White slavers. Were they freckle-faced? High-school students? As imaginary as Aunt Jemima? Maybe they hired high schoolers as agents. I couldn’t figure out what to do. I looked at the edge of the woods and considered storming them. The only person who’d give me good advice was Hattie, and I’d let her be kidnapped.
Then suddenly Hattie walked out of the woods with her gangly friend. At first I thought they were holding hands, but instead they each gripped a hat. Then they exchanged the hats, because they’d been holding each other’s. The boy put his cap on his head, and then tipped it and walked away, and Hattie came up the slant of the park, adjusting the men’s straw boater from Sharp’s Gents’ that she had covered with silk flowers. Bigheaded Hattie.
She kicked the bottom of my shoe, but it was too late: I was furious at her. Not shanghaied at all, worse, just walking in the woods with a boy.
“What’s the matter with you?” she asked.
“Nothing.”
“Ready to go home?”
I shrugged.
“Are you mad at me?”
Another shrug.
“The little man has a temper,” she said.
All the way home she examined my face. She’d say something cheerful. I’d grunt, or shrug. Why couldn’t she just guess why I was mad? I wanted her to know, so we could forgive each other, but it seemed impossible to explain myself, and I got angrier the longer she failed to read my mind.
I’d never been that upset with Hattie before. Soon enough, that anger was forgotten, eclipsed by her death. Now, of course, I can see it plainly: months before she announced she’d be going to Iowa City, I realized Hattie might leave me. I saw how easily she talked to someone who wasn’t me, how handsome she looked next to a kid happy to burn his fingers for her. How ordinary it felt to be watching her from a distance: That’s how she talks, without me. That’s how she walks. That’s how she laughs.

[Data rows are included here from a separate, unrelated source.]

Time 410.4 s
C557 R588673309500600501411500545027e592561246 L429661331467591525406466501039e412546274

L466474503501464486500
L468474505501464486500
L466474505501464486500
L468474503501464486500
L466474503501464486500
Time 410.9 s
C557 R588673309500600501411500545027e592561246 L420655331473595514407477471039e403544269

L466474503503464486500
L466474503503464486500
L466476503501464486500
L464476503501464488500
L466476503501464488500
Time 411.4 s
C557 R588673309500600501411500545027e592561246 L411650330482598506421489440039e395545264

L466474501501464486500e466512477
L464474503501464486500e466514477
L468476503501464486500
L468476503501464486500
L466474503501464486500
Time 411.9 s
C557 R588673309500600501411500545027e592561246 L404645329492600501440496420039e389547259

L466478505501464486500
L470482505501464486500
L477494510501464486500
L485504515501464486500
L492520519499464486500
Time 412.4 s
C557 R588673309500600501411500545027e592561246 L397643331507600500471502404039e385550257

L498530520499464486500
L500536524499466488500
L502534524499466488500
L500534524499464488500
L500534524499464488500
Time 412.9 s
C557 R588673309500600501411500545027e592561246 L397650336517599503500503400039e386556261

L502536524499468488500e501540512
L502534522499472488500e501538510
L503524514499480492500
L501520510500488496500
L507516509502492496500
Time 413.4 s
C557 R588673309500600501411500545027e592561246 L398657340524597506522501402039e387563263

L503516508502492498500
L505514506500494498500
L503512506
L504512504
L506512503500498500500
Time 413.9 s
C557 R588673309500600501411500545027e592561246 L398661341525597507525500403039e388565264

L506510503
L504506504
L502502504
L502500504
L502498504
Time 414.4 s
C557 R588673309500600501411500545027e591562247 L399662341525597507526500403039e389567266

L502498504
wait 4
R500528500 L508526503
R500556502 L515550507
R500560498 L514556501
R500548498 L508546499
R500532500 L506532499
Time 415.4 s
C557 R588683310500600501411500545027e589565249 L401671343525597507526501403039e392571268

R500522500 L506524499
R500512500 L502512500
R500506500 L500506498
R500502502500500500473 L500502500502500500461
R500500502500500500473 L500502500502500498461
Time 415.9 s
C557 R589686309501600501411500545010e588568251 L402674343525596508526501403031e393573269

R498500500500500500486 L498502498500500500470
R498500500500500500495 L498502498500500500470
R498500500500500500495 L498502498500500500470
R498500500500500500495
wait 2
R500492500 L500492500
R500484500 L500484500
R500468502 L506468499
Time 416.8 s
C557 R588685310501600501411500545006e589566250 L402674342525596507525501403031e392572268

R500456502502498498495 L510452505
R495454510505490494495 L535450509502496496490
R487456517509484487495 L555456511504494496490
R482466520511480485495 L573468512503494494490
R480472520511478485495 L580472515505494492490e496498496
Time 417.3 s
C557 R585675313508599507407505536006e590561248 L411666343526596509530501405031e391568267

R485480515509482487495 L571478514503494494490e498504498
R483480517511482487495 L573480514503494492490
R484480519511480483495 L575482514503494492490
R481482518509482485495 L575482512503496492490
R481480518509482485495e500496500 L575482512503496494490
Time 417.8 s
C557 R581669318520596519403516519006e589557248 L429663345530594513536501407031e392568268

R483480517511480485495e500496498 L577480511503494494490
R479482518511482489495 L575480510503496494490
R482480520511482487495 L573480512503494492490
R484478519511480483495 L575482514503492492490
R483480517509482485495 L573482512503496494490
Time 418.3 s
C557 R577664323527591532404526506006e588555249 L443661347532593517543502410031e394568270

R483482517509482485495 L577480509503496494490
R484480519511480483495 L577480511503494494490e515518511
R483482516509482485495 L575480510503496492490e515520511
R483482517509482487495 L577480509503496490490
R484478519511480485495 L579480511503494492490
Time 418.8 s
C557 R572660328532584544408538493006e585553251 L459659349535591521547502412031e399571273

I thought Rocky’s threats came out of something similar. He might have worried when I
first got married, but I stayed in the picture, up for nightclubs and movies, all the trappings of our success. He might have eyed each of my children, wondering whether a person who might take me away from him had finally arrived. Still, I hung around, I donned my mortarboard, I hit my mark. Then, suddenly, I planned to walk away into the woods, my arm around that girl from Des Moines after all. Obviously, he would have to deal with her.
Stuck in his ways, I thought. Devoted to the shadow I cast on him, because he needed a shadow to dance around. I wanted for someone to talk me out of my anger—I didn’t think I could be cajoled this time, but someone would tell me, as they always did, to cut the guy some slack.
Nobody did.
While Jessica didn’t indulge me, she did think I should give him some air. Tansy hadn’t thought much of the situation-comedy idea anyhow, didn’t think the public would buy Carter and Sharp as family men. Neddy—now working for Milton Berle, another famous pain-in-the-neck—said I was better off.
As for Rocky himself: he wrote a few letters, and then a few telegrams. Maybe he apologized, and maybe he told me to go to hell. I don’t know. I never read them. I was working on forgetting him.
Of course, it wasn’t that easy.
I wondered whether Rocky went through this when he divorced a wife. Do you take the pictures down, or would that mean you cared too much? Do you call and explain exactly what you meant, when you said it was over? How do you stop thinking of someone, when you’re accustomed to thinking of that someone all the time?
“He won’t actually do anything,” Jess told me. “He won’t make a report. He told me so, when I showed him out.”
I was in my office, trying to decide what came next. In every drawer in every piece of furniture—selected by Lillian a few years before—was nothing but documents pertaining to the careers of Carter and Sharp: contracts, scripts, comic books.
“He would have told you anything,” I said.
“My point.” She sat cross-legged on the leather sofa. “He’d say anything. He wouldn’t do anything.”